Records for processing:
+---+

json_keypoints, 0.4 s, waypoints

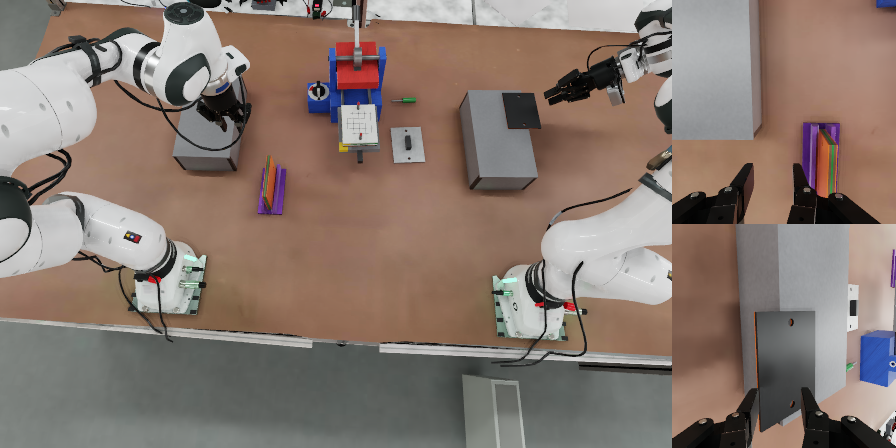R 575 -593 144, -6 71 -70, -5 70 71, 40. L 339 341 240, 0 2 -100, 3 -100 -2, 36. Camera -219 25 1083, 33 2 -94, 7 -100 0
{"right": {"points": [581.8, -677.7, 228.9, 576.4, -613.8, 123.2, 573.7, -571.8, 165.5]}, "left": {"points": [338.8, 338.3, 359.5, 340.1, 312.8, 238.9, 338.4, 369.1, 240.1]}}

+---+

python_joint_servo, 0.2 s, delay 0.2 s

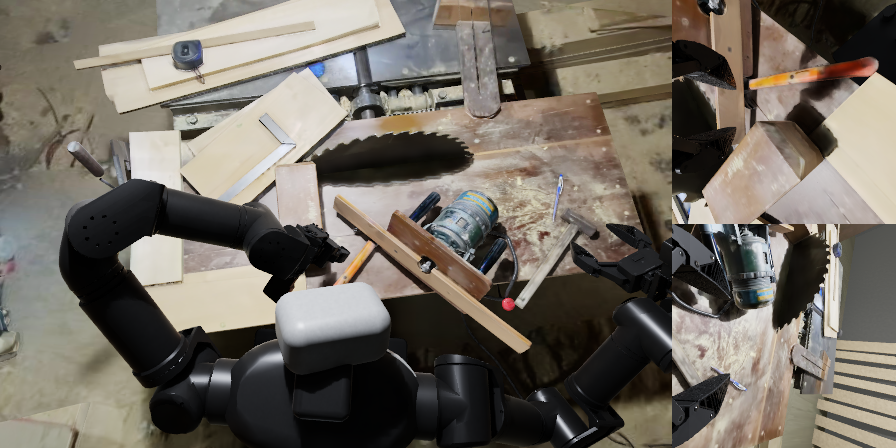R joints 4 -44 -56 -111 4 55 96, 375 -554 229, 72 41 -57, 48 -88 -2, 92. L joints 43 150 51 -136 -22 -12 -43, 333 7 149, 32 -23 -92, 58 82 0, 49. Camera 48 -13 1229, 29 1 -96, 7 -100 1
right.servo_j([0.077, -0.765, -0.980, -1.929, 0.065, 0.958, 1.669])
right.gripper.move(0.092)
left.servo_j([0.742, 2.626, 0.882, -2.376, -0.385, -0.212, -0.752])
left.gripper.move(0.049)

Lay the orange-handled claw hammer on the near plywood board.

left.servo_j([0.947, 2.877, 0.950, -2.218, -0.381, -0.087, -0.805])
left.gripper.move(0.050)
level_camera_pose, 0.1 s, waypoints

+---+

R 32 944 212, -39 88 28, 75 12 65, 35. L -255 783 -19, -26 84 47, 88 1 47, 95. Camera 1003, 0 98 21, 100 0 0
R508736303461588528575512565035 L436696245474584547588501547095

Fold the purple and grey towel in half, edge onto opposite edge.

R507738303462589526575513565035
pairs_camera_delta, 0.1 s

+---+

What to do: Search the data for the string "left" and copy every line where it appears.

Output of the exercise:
{"right": {"points": [581.8, -677.7, 228.9, 576.4, -613.8, 123.2, 573.7, -571.8, 165.5]}, "left": {"points": [338.8, 338.3, 359.5, 340.1, 312.8, 238.9, 338.4, 369.1, 240.1]}}
left.servo_j([0.742, 2.626, 0.882, -2.376, -0.385, -0.212, -0.752])
left.gripper.move(0.049)
left.servo_j([0.947, 2.877, 0.950, -2.218, -0.381, -0.087, -0.805])
left.gripper.move(0.050)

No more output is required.